In the difficult days of Covid, he says, the relationship has strengthened
with entrepreneurs, who have historically made the fortune of Italian design: «It was important from a human point of view, not only from a professional point of view. Ours is a somewhat introverted profession, if you compare it for example to architecture. You are not part of a system, most of the time you spend in the studio alone “. Design Weeks help: «They are a moment of sharing, a week full of unwritten appointments. We all find ourselves there. Many designers live in Milan, but for us in Copenhagen it also becomes an opportunity to experience the city. Otherwise if we come to Italy it is to see customers, we go directly to Brianza ».
There is a new creative impetus
For the Design Week, Elena Salmistraro has created many new projects: carpets, ceramics, jewels, tables, a washbasin … As part of the exhibition-event of Interior at the State University of Milan, he will set up a five-meter-high fountain in the shape of a Hydra in the courtyard of honor: “One of my monsters,” he jokes. «They say I have a dreamy style, in fact for me emotion is a function that the object must have».

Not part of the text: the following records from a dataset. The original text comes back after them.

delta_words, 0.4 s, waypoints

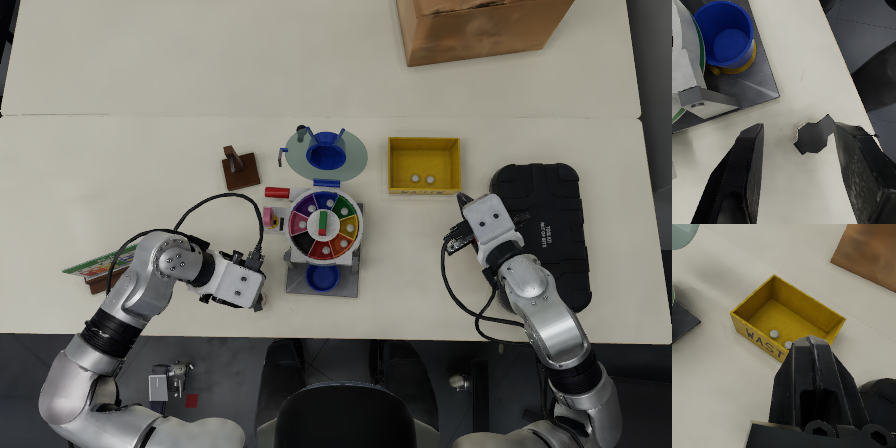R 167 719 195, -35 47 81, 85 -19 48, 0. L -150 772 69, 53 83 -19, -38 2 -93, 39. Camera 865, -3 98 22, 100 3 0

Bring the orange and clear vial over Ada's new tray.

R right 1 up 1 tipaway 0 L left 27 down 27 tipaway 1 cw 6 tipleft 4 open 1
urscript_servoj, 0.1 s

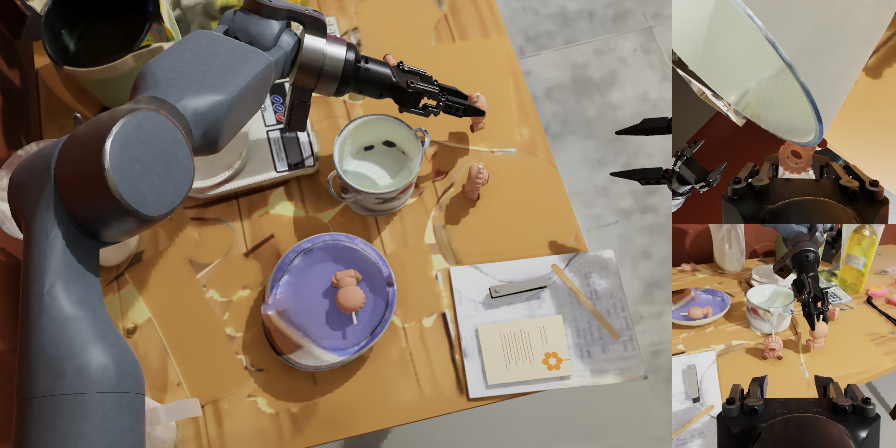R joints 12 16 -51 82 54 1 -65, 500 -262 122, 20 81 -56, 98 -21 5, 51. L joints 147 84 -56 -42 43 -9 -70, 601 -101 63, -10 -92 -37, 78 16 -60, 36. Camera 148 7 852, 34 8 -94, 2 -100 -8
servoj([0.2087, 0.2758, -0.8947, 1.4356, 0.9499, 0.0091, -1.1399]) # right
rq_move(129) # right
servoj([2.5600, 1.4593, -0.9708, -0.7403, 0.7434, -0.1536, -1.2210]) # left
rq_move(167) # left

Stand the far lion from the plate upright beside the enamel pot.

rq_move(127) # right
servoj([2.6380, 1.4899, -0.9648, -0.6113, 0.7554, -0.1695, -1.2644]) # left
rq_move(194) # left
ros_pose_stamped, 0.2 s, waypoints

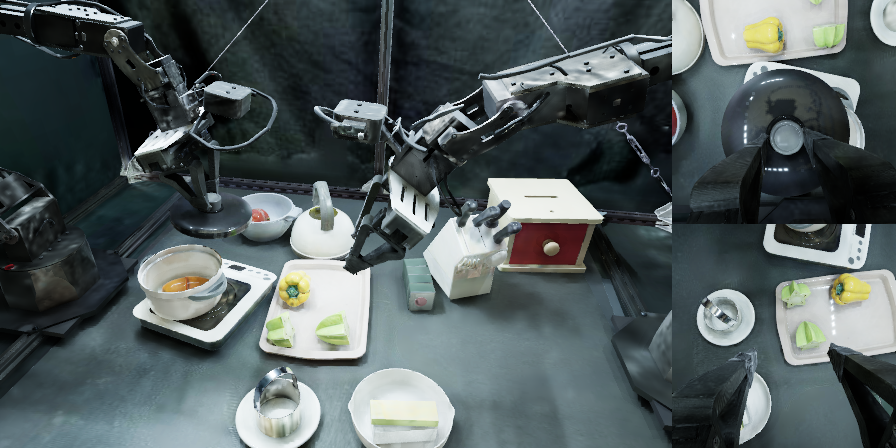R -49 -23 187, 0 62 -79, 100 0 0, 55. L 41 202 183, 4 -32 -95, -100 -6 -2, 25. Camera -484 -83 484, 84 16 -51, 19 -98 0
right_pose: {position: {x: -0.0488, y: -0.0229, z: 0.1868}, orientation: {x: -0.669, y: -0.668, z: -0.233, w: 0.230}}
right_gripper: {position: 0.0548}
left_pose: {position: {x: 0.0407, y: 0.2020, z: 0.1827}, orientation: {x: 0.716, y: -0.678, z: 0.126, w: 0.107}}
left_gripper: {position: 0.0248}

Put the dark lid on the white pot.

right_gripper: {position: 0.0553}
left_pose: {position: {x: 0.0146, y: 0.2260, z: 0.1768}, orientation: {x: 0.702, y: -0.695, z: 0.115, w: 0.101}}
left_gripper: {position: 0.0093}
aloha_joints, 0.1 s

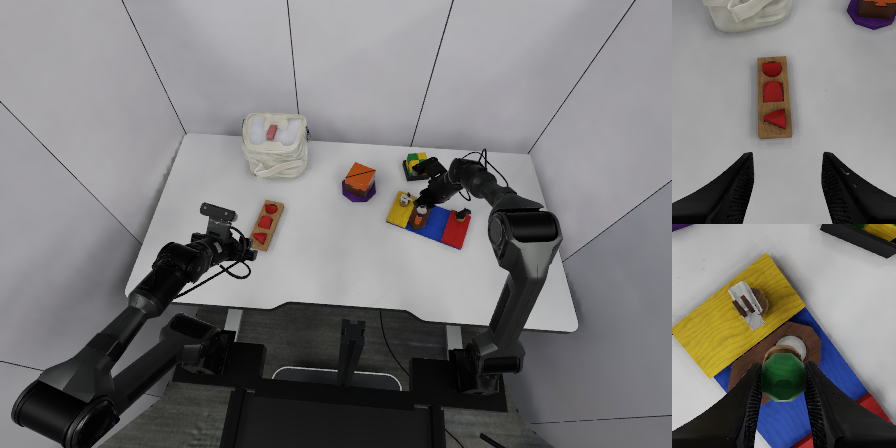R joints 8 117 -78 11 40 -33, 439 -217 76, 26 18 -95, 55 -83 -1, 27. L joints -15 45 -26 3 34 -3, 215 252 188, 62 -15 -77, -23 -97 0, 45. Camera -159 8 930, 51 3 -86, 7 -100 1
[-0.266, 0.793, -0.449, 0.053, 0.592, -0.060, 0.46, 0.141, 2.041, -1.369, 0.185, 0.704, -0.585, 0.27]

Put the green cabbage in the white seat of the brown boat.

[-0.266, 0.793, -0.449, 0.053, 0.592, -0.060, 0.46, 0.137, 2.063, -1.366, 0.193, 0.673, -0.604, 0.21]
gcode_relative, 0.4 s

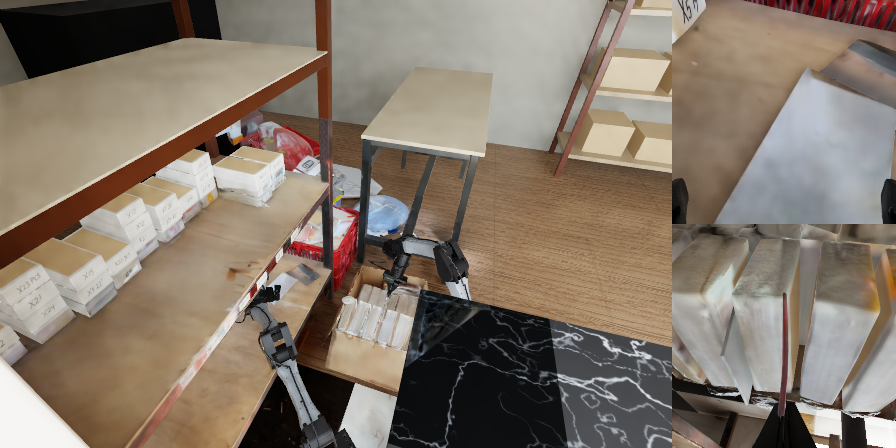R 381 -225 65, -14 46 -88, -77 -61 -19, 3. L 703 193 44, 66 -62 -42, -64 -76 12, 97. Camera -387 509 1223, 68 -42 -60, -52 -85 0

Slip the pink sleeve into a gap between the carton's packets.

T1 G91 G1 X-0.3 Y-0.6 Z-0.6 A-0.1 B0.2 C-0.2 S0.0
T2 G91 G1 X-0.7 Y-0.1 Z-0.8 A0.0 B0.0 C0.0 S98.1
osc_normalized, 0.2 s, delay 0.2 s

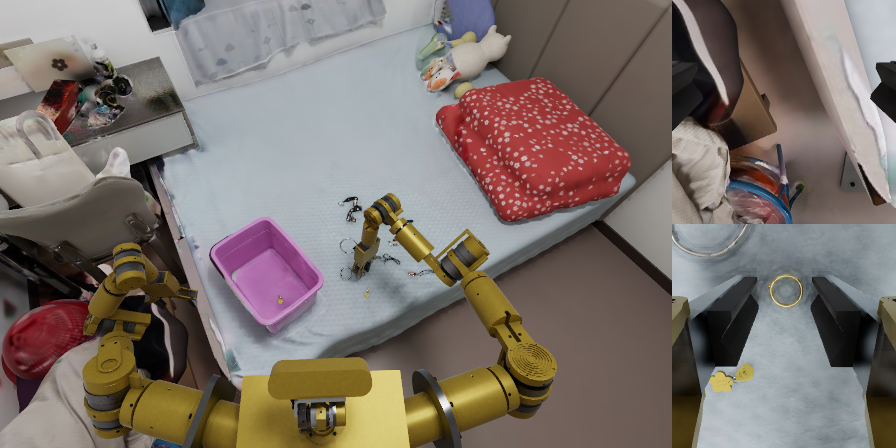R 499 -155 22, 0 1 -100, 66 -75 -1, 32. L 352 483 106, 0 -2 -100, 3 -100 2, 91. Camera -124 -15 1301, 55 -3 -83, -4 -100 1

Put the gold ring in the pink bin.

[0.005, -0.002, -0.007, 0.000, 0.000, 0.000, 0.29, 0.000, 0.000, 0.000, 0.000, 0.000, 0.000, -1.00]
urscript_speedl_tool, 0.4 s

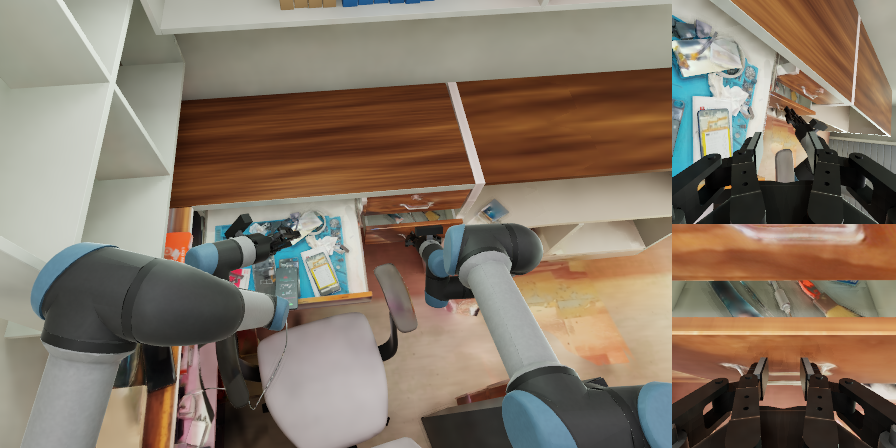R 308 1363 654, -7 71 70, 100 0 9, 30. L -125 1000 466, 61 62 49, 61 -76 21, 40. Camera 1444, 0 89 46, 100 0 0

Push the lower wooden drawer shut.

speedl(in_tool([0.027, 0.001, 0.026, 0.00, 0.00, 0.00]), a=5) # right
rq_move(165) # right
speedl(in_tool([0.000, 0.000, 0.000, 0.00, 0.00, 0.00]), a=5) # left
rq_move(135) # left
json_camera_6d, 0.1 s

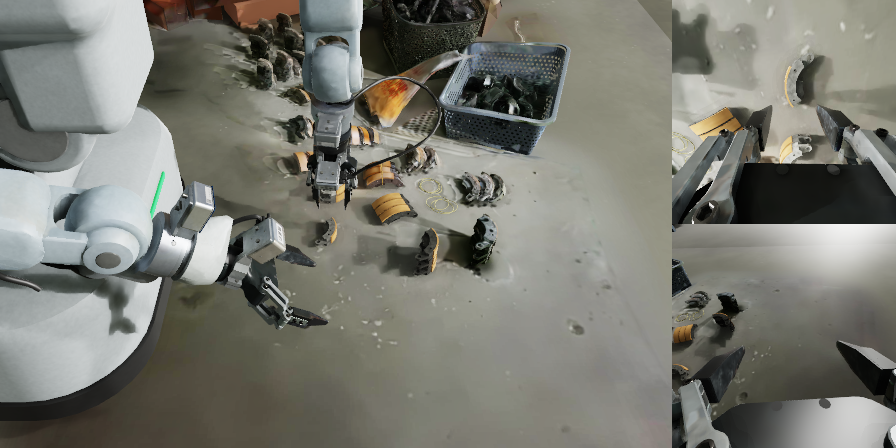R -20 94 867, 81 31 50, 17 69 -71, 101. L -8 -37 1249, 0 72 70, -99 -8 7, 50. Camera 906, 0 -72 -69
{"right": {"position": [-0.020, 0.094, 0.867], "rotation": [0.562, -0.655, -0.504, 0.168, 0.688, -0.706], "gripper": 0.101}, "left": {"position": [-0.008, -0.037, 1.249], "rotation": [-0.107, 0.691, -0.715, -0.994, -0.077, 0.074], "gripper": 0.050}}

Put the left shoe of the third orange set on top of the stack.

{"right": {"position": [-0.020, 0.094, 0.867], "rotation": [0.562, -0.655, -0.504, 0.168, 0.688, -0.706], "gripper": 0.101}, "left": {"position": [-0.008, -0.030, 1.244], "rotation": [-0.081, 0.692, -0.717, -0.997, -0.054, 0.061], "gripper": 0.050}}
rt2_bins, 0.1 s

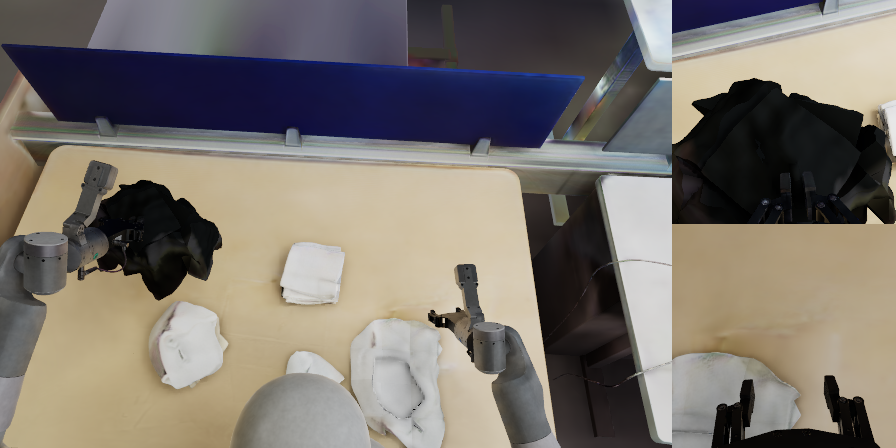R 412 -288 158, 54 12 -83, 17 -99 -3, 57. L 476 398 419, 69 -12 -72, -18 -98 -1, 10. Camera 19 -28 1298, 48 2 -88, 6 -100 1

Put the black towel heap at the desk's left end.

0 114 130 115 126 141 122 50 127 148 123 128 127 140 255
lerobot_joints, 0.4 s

A vision that has strengthened over the past two years. “In the pandemic, we re-evaluated the house and its power to make us feel good. Today, more than ever, design must be a friendly presence. I hope it will be the same for the Salone.
In my world I see a lot of desire to leave, you can breathe a good energy“. The forced pause nourished her creativity: «Paradoxically, in lockdown I felt freer to experiment, I felt like pushing the accelerator».
More with less
Getting off the merry-go-round for a while was also good for Martino Gamper, which the Salone has been attending for twenty-five years. He returns to Milan with an installation by Nilufar Depot, a reference address for collectible design. “Slowing down wasn’t a waste of time, you can do more by doing less. There are those who jump from plane to plane and at a certain point he realizes that he lives better if he takes the train.
This too is a question of sustainability, of what is sustainable for you “. At Nilufar, Gamper will present a reinterpretation of the curved steel furniture: «I found these old English furniture inspired by the Bauhaus that intrigued me a lot. I was simply thinking of restoring them and covering them with new fabrics, but then I decided to make some grafts, as if new branches had sprouted for a while ».
His is a very sui generis design since the days of the “One hundred chairs in a hundred days”, the project that made him famous. «Today this type of research has taken up space. There are so many different ways of doing design, and it is this pluralism that makes it interesting. If not, it would all be the same“.